Cory M.
Widdifield
a,
James D.
Farrell
b,
Jason C.
Cole
c,
Judith A. K.
Howard
d and
Paul
Hodgkinson
*d
aDepartment of Chemistry, Oakland University, 146 Library Drive, Rochester, MI 48309-4479, USA
bInstitute of Physics, Chinese Academy of Sciences, Beijing 100190, People's Republic of China
cCambridge Crystallographic Data Centre, 12 Union Road, Cambridge CB2 1EZ, UK
dDepartment of Chemistry, Durham University, Stockton Road, Durham DH1 3LE, UK. E-mail: paul.hodgkinson@durham.ac.uk
First published on 24th February 2020
Alternative (‘repeat’) determinations of organic crystal structures deposited in the Cambridge Structural Database are analysed to characterise the nature and magnitude of the differences between structure solutions obtained by diffraction methods. Of the 3132 structure pairs considered, over 20% exhibited local structural differences exceeding 0.25 Å. In most cases (about 83%), structural optimisation using density functional theory (DFT) resolved the differences. Many of the cases where distinct and chemically significant structural differences remained after optimisation involved differently positioned hydroxyl groups, with obvious implications for the correct description of hydrogen bonding. 1H and 13C chemical shifts from solid-state NMR experiments are proposed as an independent methodology in cases where DFT optimisation fails to resolve discrepancies.
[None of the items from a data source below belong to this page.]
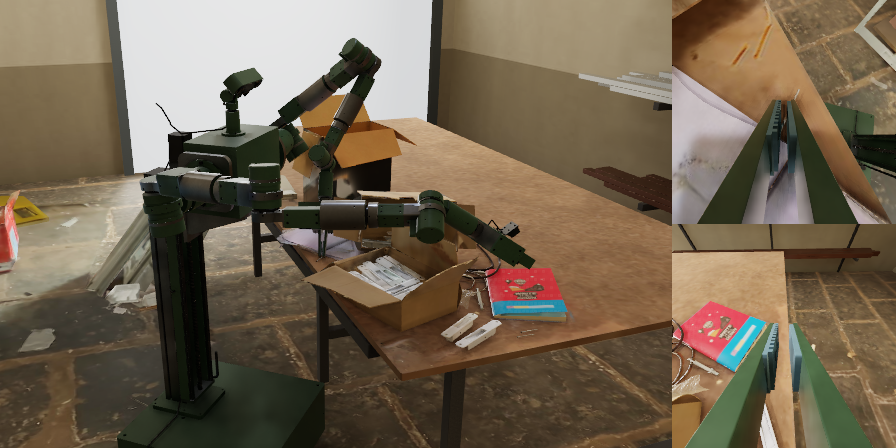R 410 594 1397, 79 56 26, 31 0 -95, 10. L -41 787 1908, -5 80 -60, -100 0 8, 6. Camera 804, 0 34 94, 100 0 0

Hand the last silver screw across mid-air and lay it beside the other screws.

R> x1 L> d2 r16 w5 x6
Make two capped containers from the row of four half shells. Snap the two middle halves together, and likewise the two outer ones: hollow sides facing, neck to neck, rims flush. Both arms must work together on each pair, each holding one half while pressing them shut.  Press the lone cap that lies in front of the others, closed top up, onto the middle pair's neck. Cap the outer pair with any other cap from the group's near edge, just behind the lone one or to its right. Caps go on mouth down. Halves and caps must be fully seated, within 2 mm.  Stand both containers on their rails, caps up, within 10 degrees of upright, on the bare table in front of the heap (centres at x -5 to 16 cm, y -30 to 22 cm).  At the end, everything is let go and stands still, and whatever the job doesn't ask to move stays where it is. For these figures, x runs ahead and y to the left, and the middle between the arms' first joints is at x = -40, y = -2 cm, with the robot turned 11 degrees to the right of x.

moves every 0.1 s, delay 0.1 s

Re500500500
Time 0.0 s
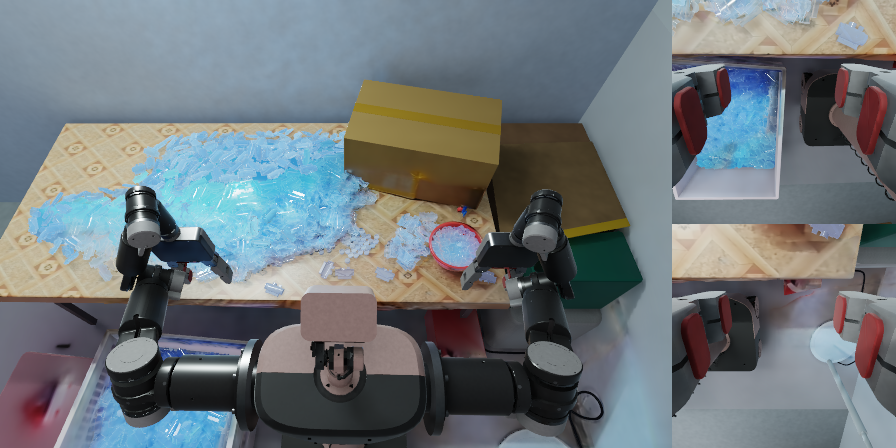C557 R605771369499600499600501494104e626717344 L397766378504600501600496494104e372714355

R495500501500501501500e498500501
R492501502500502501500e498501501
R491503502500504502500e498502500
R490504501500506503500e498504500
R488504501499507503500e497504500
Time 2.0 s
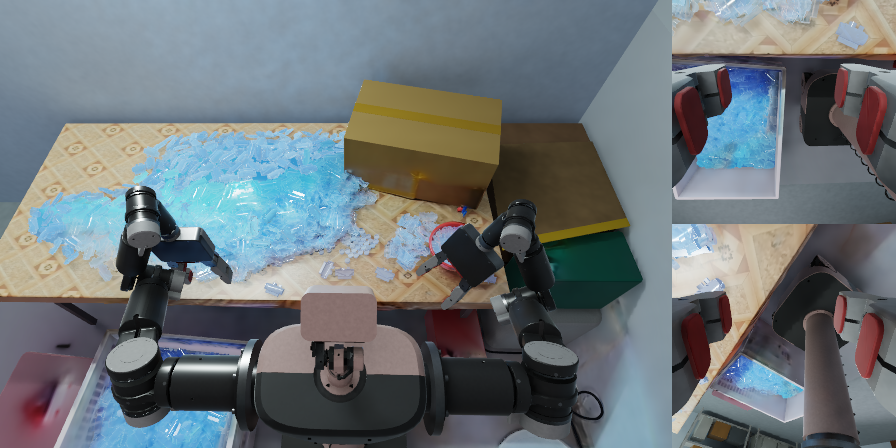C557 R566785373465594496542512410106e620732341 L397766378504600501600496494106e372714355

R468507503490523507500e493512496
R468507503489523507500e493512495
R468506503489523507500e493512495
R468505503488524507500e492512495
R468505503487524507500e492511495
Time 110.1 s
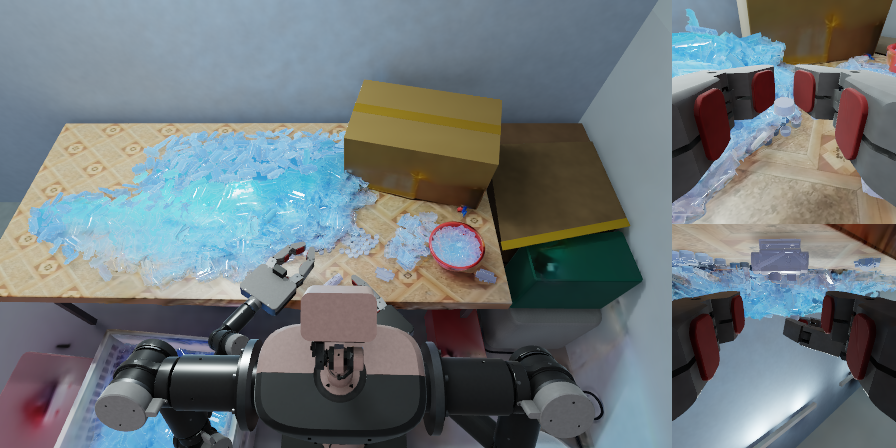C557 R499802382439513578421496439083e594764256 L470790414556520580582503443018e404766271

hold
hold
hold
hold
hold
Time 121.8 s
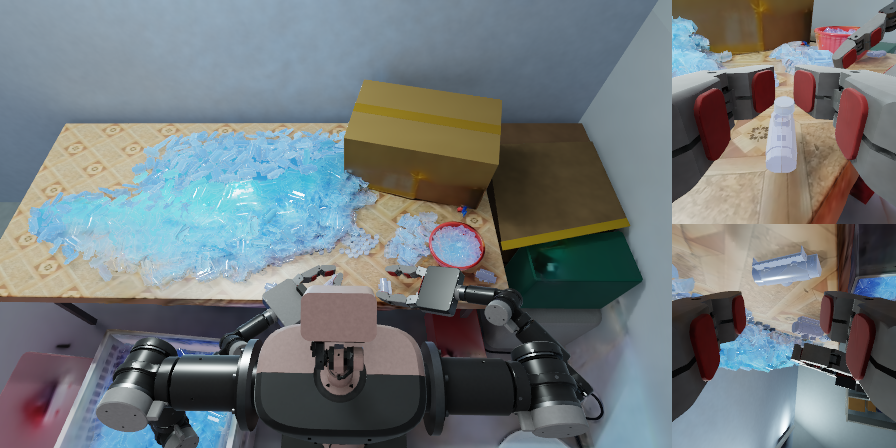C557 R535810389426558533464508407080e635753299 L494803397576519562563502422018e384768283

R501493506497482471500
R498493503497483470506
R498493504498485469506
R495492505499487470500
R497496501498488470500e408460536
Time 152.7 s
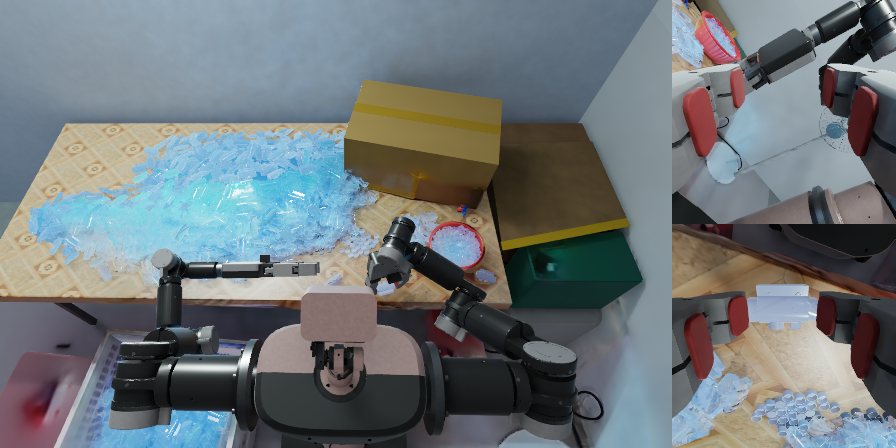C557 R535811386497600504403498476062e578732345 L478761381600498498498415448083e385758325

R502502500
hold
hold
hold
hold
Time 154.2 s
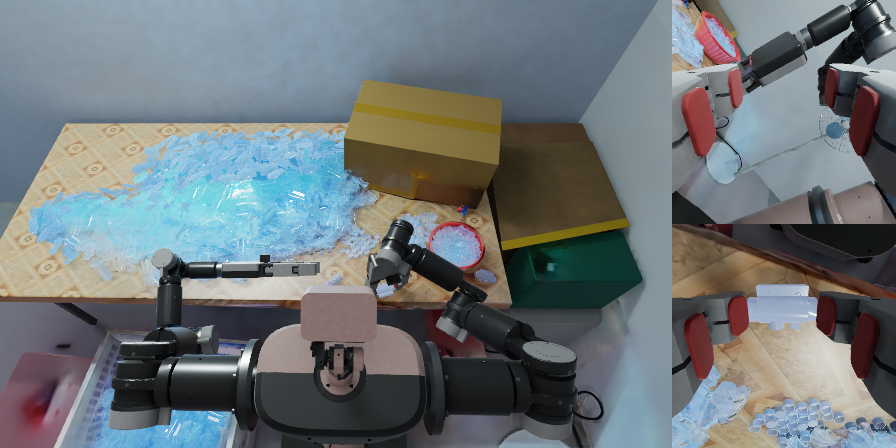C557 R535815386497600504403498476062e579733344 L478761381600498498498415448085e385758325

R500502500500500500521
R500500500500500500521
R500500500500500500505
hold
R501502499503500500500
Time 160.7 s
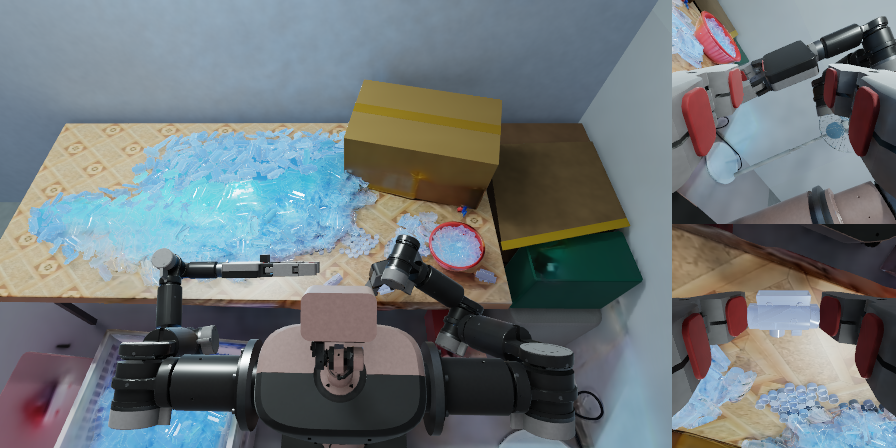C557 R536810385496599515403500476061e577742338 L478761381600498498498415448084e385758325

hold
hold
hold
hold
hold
Computational approaches to validating crystal structures based on geometry optimisations using dispersion-corrected density functional theory (DFT) have been described by van de Streek and Neumann; structures were deemed to be unproblematic if the root-mean-square deviation (RMSD) in non-H atomic positions was less than 0.25 Å.4 This metric was expressly chosen to avoid picking up differences in H atom positioning, e.g. due to differing orientations of methyl groups. Although the primary goal was to show that DFT could successfully reproduce experimental lattice parameters, three of the 225 non-disordered crystal structures, taken from a single issue of Acta Crystallographica Section E, were found to contain anomalous features that were ultimately linked to the positioning of hydrogen atoms and/or the modelling of disorder.4 This approach was used in follow-on work to validate crystal structures derived from powder X-ray diffraction (XRD) data. There, about 9% (19 out of 215) of structures were deemed to be questionable (using a slightly looser criterion of non-H RMSD > 0.35 Å), reflecting the generally greater potential for ambiguity in solving structures from powder diffraction data, and a higher problem rate in structures not published in International Union of Crystallography (IUCr) journals.5 DFT-based geometry optimisation has also been shown to be a valuable tool for refining the position of hydrogen atoms derived from XRD data, reducing the scatter on apparent bond lengths and bringing them in line with values from neutron diffraction studies.6
As illustrated below, however, such geometry optimisation starting from different initial structures is not guaranteed to converge to the same structure. Given the importance of correctly positioned hydrogen atoms for describing hydrogen bonding arrangements, independent experimental evidence from a technique that is sensitive to hydrogen atom positioning would be highly desirable. Nuclear magnetic resonance (NMR) spectroscopy is highly sensitive to the local environment about the nuclei studied (for example, effective anisotropic displacement parameters derived from NMR chemical shifts have been estimated to be consistently smaller than those associated with X-ray diffraction7,8). “NMR crystallography”9 is a rapidly developing field that has recently been recognised by the IUCr in the form of a commission on NMR crystallography.10 Having previously observed that 13C NMR spectra could discriminate between two alternative structures of terbutaline sulfate present in the CSD11 and how 13C and 1H NMR shifts could be used to validate one of two alternative structures of furosemide,12 we wished to determine how frequently alternative structures occurred in the CSD, and whether 1H and/or 13C chemical shifts could be used routinely to distinguish between such alternative solutions.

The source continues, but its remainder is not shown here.